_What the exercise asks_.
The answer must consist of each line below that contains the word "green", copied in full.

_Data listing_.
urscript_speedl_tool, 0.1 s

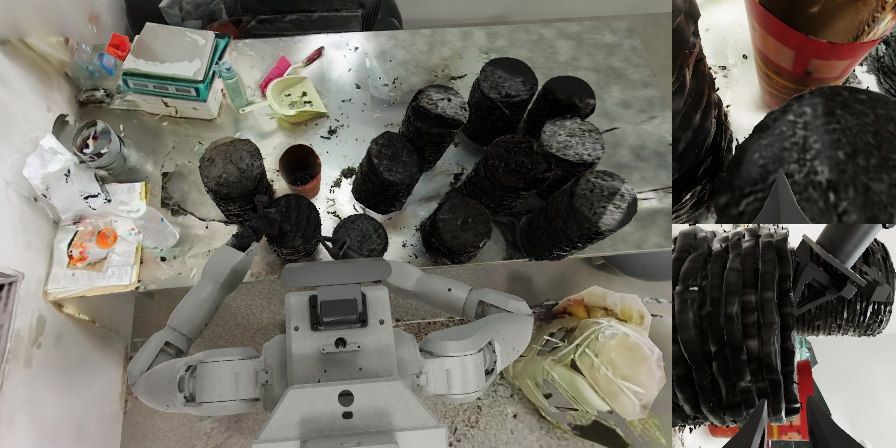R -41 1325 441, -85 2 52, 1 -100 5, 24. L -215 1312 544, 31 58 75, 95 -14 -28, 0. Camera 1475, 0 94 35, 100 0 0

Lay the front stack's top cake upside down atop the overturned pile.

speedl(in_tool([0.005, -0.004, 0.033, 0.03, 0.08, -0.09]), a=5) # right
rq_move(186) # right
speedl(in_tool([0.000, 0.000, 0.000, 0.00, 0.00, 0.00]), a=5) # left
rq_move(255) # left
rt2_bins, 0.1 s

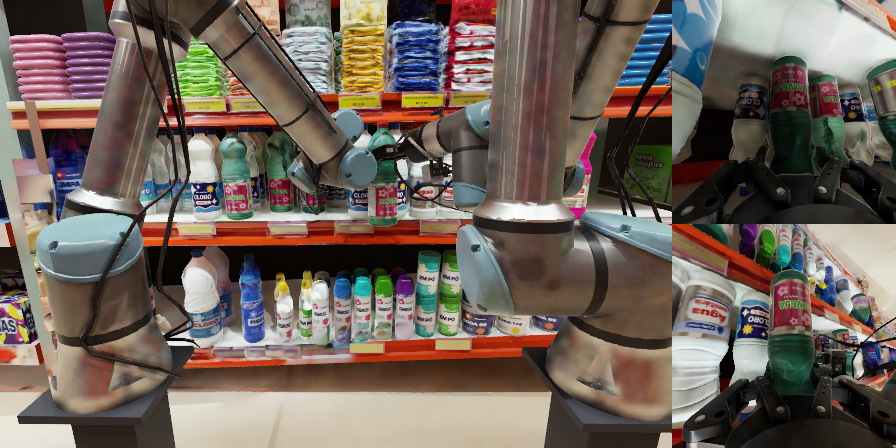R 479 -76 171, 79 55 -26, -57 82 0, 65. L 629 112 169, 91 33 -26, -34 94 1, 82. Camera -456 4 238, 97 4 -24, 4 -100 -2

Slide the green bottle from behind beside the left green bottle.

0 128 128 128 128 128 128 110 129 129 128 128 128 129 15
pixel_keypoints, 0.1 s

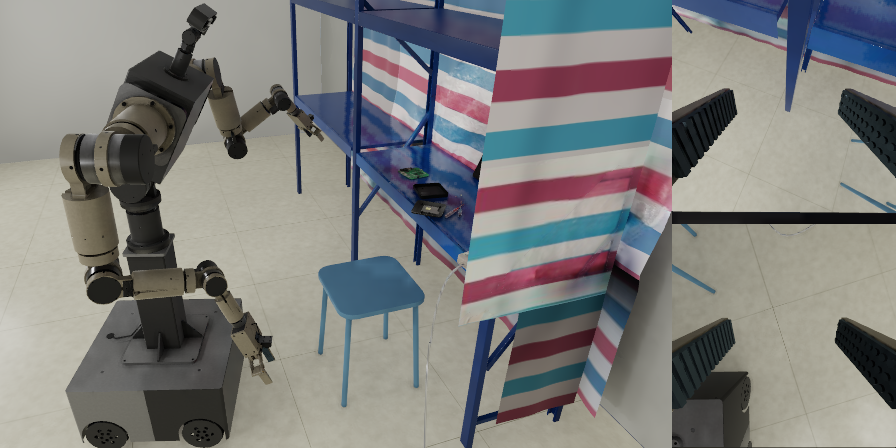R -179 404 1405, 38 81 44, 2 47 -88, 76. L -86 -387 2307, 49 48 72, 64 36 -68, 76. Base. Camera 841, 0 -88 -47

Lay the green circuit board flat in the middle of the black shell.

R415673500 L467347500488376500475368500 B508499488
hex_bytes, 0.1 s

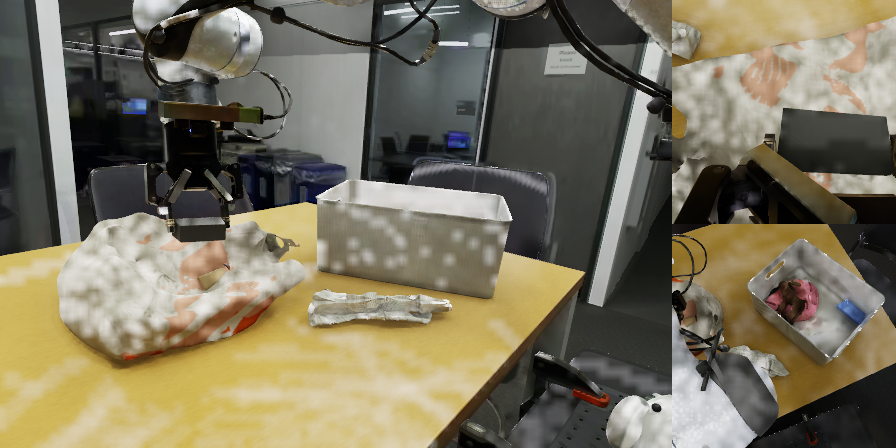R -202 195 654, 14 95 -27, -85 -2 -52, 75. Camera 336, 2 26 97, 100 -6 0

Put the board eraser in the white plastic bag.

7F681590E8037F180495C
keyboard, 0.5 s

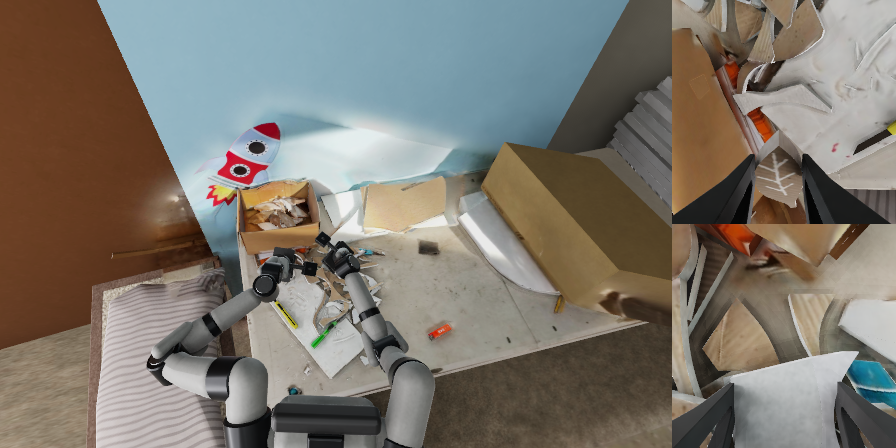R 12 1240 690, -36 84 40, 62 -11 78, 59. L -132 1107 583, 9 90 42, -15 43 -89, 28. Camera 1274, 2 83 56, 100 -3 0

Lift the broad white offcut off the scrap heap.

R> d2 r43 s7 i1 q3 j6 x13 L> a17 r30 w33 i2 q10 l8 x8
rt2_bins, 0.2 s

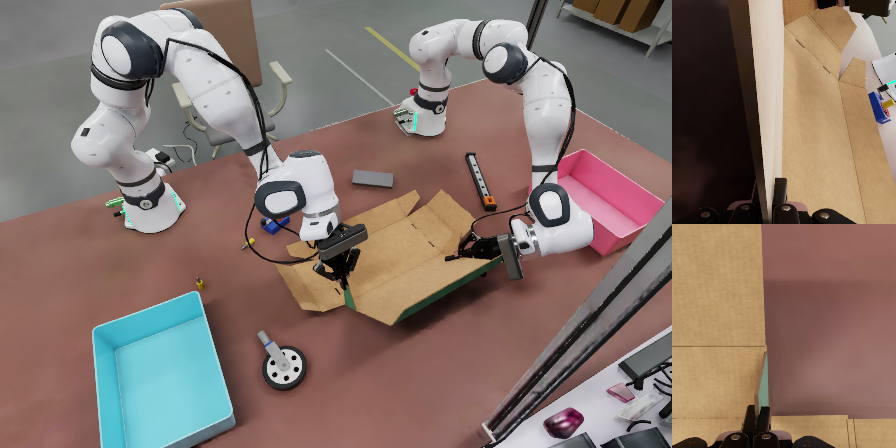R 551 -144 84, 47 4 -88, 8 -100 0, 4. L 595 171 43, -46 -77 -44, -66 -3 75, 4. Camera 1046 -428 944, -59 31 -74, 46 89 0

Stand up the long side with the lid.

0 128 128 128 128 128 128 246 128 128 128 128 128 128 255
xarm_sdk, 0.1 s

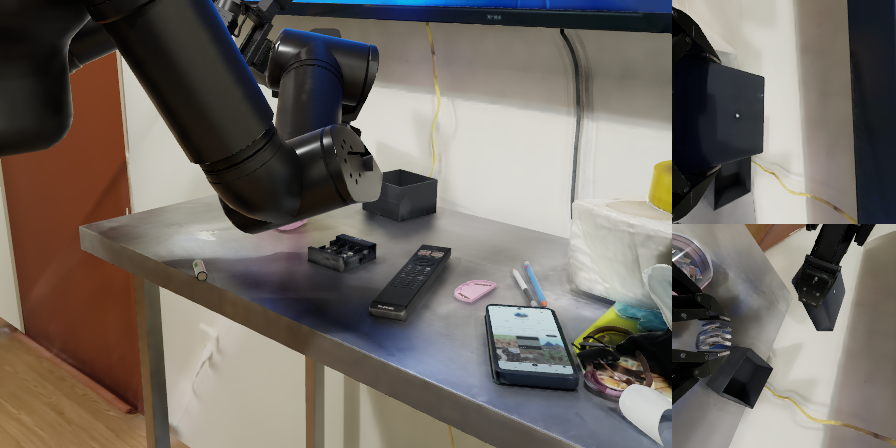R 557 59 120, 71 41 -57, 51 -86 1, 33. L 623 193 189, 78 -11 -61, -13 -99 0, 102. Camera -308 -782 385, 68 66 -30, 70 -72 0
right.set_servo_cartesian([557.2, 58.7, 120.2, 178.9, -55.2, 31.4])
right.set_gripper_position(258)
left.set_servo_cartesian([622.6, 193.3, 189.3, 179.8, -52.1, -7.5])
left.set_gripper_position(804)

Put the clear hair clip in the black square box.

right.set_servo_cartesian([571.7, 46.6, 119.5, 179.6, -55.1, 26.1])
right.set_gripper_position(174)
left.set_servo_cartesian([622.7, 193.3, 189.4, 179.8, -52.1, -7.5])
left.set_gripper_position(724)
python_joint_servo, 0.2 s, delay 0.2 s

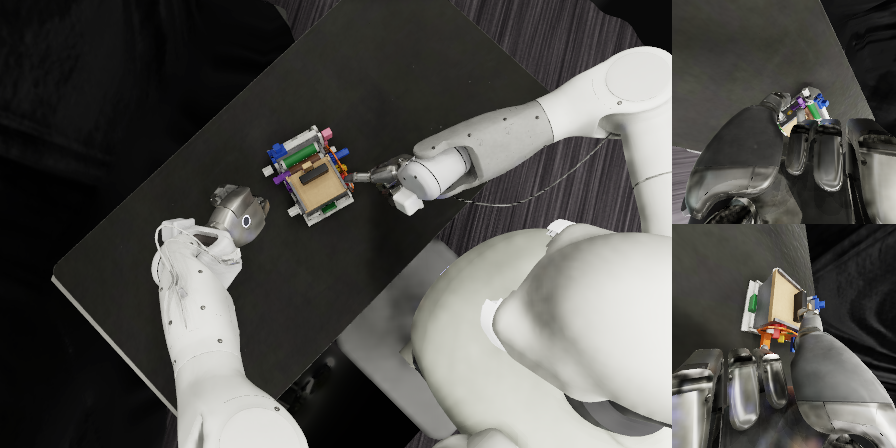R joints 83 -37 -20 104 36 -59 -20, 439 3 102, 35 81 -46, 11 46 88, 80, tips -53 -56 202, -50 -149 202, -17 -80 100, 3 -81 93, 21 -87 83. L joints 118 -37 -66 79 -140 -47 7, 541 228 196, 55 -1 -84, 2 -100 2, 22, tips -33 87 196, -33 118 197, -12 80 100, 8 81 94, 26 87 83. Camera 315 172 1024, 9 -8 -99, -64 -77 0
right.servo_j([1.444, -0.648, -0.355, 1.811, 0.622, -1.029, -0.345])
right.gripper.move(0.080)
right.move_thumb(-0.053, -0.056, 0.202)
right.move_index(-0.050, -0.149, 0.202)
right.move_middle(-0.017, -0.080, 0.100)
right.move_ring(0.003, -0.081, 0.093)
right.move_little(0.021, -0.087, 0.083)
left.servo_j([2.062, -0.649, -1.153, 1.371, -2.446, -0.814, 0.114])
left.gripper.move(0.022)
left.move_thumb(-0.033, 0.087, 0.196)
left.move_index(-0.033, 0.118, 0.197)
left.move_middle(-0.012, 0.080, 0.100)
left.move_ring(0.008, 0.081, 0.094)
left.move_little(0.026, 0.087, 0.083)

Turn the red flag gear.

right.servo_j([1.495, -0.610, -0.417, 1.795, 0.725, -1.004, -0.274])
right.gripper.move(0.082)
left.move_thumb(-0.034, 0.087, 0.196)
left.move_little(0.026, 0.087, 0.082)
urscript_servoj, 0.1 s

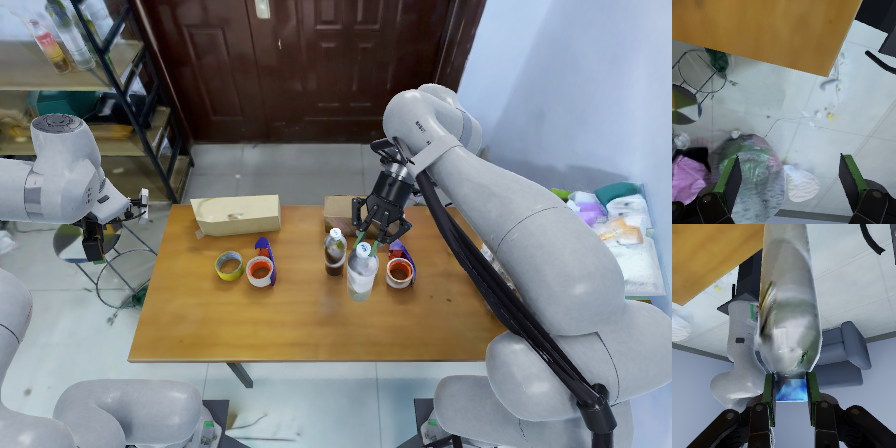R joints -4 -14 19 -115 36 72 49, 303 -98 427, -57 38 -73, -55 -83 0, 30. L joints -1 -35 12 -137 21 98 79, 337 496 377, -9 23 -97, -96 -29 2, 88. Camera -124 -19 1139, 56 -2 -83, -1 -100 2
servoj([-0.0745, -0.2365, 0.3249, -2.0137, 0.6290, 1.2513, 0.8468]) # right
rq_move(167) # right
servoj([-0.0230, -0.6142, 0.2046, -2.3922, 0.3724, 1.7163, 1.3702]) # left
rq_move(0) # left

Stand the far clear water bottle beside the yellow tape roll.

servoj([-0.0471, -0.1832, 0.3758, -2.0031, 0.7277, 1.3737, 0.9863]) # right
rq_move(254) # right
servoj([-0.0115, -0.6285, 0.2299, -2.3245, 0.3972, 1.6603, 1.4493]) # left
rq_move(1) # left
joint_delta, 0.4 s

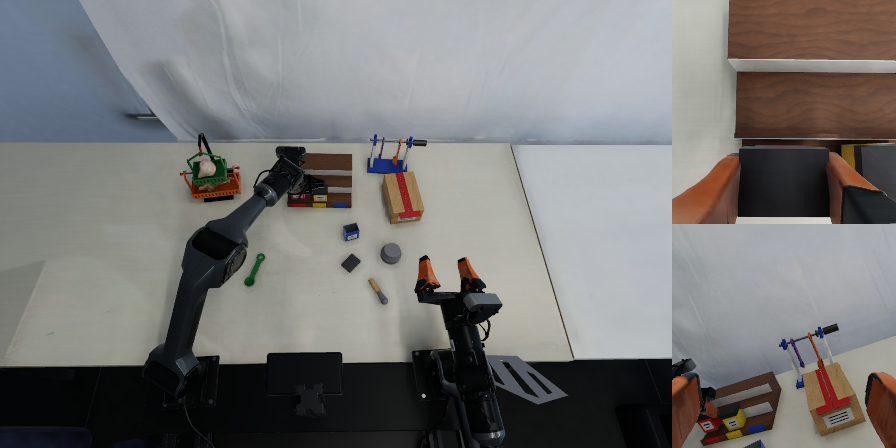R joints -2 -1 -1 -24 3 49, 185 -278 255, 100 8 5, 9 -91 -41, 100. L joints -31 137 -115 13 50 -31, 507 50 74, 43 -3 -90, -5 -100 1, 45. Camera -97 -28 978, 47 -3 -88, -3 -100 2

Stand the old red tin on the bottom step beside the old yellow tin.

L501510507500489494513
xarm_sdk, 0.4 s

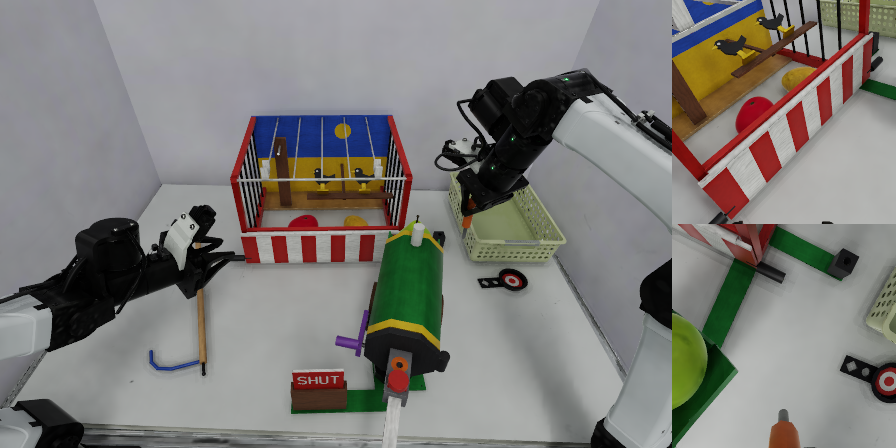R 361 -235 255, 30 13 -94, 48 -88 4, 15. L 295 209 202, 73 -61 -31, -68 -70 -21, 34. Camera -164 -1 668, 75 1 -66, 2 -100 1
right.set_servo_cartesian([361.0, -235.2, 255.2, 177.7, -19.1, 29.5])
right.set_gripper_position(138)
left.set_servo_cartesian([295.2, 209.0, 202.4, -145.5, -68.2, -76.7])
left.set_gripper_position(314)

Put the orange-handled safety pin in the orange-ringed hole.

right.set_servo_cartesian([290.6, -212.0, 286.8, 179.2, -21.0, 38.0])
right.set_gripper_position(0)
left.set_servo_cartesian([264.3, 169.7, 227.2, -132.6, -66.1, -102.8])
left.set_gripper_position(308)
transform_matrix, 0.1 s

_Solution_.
Slide the green bottle from behind beside the left green bottle.
Lay the green circuit board flat in the middle of the black shell.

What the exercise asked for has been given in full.